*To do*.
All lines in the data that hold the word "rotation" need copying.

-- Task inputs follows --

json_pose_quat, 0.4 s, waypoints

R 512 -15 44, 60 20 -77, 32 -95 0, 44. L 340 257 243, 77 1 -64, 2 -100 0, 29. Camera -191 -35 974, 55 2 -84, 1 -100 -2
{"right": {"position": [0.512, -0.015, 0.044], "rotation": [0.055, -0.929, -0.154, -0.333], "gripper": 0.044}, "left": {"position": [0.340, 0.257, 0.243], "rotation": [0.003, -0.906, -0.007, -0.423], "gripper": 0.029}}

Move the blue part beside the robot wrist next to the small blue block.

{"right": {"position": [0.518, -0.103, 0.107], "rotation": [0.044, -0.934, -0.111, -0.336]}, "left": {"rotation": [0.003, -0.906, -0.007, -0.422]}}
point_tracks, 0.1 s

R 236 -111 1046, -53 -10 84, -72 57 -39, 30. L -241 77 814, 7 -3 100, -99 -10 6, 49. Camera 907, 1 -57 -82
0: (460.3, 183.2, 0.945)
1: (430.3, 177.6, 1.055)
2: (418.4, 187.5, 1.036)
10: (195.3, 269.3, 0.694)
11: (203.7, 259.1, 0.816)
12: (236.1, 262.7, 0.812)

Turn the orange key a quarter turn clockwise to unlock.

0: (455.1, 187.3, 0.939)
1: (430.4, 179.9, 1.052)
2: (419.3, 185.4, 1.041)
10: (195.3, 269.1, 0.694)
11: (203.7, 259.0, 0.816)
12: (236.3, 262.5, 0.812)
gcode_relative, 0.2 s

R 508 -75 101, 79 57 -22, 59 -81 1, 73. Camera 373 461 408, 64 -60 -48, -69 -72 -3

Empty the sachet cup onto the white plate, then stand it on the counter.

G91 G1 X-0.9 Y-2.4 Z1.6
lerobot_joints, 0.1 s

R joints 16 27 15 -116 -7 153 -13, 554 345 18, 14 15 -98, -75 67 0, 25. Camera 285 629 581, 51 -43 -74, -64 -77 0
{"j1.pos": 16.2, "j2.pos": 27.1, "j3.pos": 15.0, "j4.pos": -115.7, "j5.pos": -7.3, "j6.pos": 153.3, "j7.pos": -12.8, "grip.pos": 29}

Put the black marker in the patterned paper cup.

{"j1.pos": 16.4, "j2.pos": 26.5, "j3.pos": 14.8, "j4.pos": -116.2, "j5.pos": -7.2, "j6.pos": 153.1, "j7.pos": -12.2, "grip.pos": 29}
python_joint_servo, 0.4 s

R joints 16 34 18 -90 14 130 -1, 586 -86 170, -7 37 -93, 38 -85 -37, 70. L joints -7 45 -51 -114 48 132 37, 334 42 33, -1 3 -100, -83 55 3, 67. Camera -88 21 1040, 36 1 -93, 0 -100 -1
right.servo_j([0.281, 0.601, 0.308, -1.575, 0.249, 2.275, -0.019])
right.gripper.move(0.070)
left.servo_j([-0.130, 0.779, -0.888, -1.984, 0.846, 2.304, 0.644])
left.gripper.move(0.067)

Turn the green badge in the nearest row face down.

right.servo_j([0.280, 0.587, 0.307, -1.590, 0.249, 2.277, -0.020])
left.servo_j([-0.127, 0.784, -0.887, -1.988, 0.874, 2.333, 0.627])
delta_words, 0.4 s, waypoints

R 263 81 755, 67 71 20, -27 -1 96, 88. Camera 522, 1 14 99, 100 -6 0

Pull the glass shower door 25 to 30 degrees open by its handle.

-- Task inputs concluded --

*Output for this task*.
{"right": {"position": [0.512, -0.015, 0.044], "rotation": [0.055, -0.929, -0.154, -0.333], "gripper": 0.044}, "left": {"position": [0.340, 0.257, 0.243], "rotation": [0.003, -0.906, -0.007, -0.423], "gripper": 0.029}}
{"right": {"position": [0.518, -0.103, 0.107], "rotation": [0.044, -0.934, -0.111, -0.336]}, "left": {"rotation": [0.003, -0.906, -0.007, -0.422]}}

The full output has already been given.